Леонид и Сашка неспешно обошли свои незыблемые владения. Здесь они вели себя как полноценные хозяева. Здесь всё (или почти всё) создано их руками.

Сашка остановился у маленькой сцены и окинул ее взглядом, словно ей чего-то не хватало.

– Знаешь, Аматов, давай-ка выжмем у Замятина еще финансов и опояшем сцену цветомузыкой.

Леонид задумался.

– Идея неплохая. Но не будет ли это выглядеть чересчур? У нас и так во всех изгибах что-то светится и мигает.

– Ничего, – оживился Сашка. – У нашей певицы изумительные золотистые волосы, и они должны сиять, как радуга.

Леонид пристально на него посмотрел. Его усмешка показывала, что он заинтересовался певицей, про которую Сашка рассказывал так красиво. В этом маленьком городке на побережье, расположенном почти посередине между Абрау-Дюрсо и Мысхако, каждая хорошенькая девушка хочет петь и воображает себя звездой мировой эстрады, но придирчивый Сашка только неприязненно морщился при упоминании о любой из многих этих местных певичек, пробовавших свои силы на сцене “Голубой волны”. И вдруг – он сам расхваливает кандидатку.

– Ты ее хорошо знаешь, Железовский?

Тот слегка замялся.

– Нет, не очень. Но я ручаюсь за нее, Лёнька. Я слышал, как она поет. У нее потрясающий голос, не считая музыкального образования. Ей гарантирован успех.

Леонид иронично скривился.

– Что же это за жемчужина, Железовский?

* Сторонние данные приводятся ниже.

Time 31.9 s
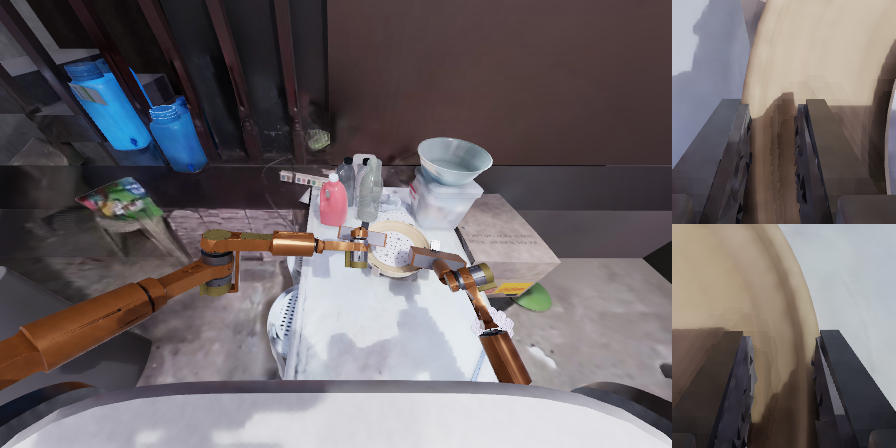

Уж не твоя ли дражайшая это половина?

– Солнышко? – удивился Сашка. – Не болтай глупостей, Лёнька. Даже если бы она умела петь, я ни за что не пустил бы ее на сцену.

– Ревнивец! – ужасным голосом провозгласил Леонид и демонстративно вцепился в него, но тот отмахнулся, весело усмехнувшись:

– Прекрати, Аматов! При чем здесь ревность?

Они еще раз обошли зал.

Он был круглый. Блестящие паркетные полы, стеклянные стены в тяжелых металлических рамах, деревянные перила вокруг большого отверстия посреди пола, куда с потолка спускалась огромная люстра, похожая на северное сияние. Вдоль стен свисали изящнейшие тюлевые драпировки, и ночью, в темноте, этаж светился изнутри мерцающими огнями, словно китайский фонарик.

– Ты идешь домой? – спросил Леонид.

– Да, сейчас.

– Ну пока!

– Счастливо!

Леонид ушел, а Сашка еще немного постоял возле сцены, задумчиво склонив голову на руку. Потом вышел наружу. Парк был погружен в густые сумерки. Сашка медленно направился к котельной, где остался его мотоцикл. По пути он полной грудью вдыхал холодный влажный воздух. Нет, право же, никаких романтических чувств этот февральский вечер не вызывал, и все же Сашка о чем-то размечтался, разглядывая небо и горящие фонари… О чем? Кто может знать об этом?

А Наташа весь день провела дома. Она затеяла уборку и выполнила ее образцово. Сначала смахнула пыль с мебели, вытряхнула на улицу половики. Подмела и вымыла пол. Подмела также и двор. А затем села написать письмо родителям, в Новгородскую область. Там Сашка служил срочную службу, там познакомился с Наташей, но поженились они уже здесь, в Черноморском. Жили первый год на квартире, а на второй с помощью родителей с обеих сторон купили этот маленький домик.

Наташа с величайшей осторожностью строила свою семейную жизнь. Сашка был такой непостоянный! Жить с ним было так сложно. Она любила его таким. Он и привлек ее прежде всего тем, что всегда стремился в небо. Внутри у него шла борьба и творчество, и жене там не было места. Когда она поняла это, то поначалу обиделась. Попробовала оказать влияние – ничего не вышло. Пришлось смириться и терпеть его постоянное отсутствие, задержки где-то до поздней ночи, его витание в облаках и мечтания о несбыточном, о совершенных мирах, где только музыка и гармония. Он любил свое Солнышко, не хотел отпускать от себя, но и изменить себя не мог. Не хотел менять отношение.